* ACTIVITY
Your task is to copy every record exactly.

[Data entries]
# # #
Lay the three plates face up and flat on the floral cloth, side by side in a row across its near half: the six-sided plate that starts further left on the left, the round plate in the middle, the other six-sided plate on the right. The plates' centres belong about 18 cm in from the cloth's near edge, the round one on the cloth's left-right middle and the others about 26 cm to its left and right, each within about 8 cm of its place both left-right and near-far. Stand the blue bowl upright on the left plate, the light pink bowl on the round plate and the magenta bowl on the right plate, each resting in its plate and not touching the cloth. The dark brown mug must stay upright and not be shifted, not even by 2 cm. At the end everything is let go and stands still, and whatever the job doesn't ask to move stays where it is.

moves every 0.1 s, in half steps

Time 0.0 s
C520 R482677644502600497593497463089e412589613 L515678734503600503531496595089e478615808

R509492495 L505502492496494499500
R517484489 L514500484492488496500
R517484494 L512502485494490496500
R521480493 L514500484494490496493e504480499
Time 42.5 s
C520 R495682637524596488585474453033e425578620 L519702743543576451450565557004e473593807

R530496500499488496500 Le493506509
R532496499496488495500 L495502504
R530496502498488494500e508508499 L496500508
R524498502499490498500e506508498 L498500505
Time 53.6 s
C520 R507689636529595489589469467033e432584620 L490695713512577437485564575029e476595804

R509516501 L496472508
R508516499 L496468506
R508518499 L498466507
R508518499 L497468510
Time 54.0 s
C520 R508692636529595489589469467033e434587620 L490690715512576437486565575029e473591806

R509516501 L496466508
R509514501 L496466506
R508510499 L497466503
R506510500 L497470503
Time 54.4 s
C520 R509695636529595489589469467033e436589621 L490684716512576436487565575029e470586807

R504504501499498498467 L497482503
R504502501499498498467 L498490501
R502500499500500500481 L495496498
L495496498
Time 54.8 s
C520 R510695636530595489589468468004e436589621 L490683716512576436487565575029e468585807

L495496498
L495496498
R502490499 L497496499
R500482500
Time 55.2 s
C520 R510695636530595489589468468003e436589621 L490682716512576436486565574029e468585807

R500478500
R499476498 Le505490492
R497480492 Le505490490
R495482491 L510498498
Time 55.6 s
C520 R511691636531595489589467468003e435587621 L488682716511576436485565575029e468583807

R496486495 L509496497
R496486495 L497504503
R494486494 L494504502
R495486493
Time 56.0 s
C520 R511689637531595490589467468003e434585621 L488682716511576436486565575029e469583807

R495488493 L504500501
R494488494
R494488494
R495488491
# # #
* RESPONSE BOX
Lay the three plates face up and flat on the floral cloth, side by side in a row across its near half: the six-sided plate that starts further left on the left, the round plate in the middle, the other six-sided plate on the right. The plates' centres belong about 18 cm in from the cloth's near edge, the round one on the cloth's left-right middle and the others about 26 cm to its left and right, each within about 8 cm of its place both left-right and near-far. Stand the blue bowl upright on the left plate, the light pink bowl on the round plate and the magenta bowl on the right plate, each resting in its plate and not touching the cloth. The dark brown mug must stay upright and not be shifted, not even by 2 cm. At the end everything is let go and stands still, and whatever the job doesn't ask to move stays where it is.

moves every 0.1 s, in half steps

Time 0.0 s
C520 R482677644502600497593497463089e412589613 L515678734503600503531496595089e478615808

R509492495 L505502492496494499500
R517484489 L514500484492488496500
R517484494 L512502485494490496500
R521480493 L514500484494490496493e504480499
Time 42.5 s
C520 R495682637524596488585474453033e425578620 L519702743543576451450565557004e473593807

R530496500499488496500 Le493506509
R532496499496488495500 L495502504
R530496502498488494500e508508499 L496500508
R524498502499490498500e506508498 L498500505
Time 53.6 s
C520 R507689636529595489589469467033e432584620 L490695713512577437485564575029e476595804

R509516501 L496472508
R508516499 L496468506
R508518499 L498466507
R508518499 L497468510
Time 54.0 s
C520 R508692636529595489589469467033e434587620 L490690715512576437486565575029e473591806

R509516501 L496466508
R509514501 L496466506
R508510499 L497466503
R506510500 L497470503
Time 54.4 s
C520 R509695636529595489589469467033e436589621 L490684716512576436487565575029e470586807

R504504501499498498467 L497482503
R504502501499498498467 L498490501
R502500499500500500481 L495496498
L495496498
Time 54.8 s
C520 R510695636530595489589468468004e436589621 L490683716512576436487565575029e468585807

L495496498
L495496498
R502490499 L497496499
R500482500
Time 55.2 s
C520 R510695636530595489589468468003e436589621 L490682716512576436486565574029e468585807

R500478500
R499476498 Le505490492
R497480492 Le505490490
R495482491 L510498498
Time 55.6 s
C520 R511691636531595489589467468003e435587621 L488682716511576436485565575029e468583807

R496486495 L509496497
R496486495 L497504503
R494486494 L494504502
R495486493
Time 56.0 s
C520 R511689637531595490589467468003e434585621 L488682716511576436486565575029e469583807

R495488493 L504500501
R494488494
R494488494
R495488491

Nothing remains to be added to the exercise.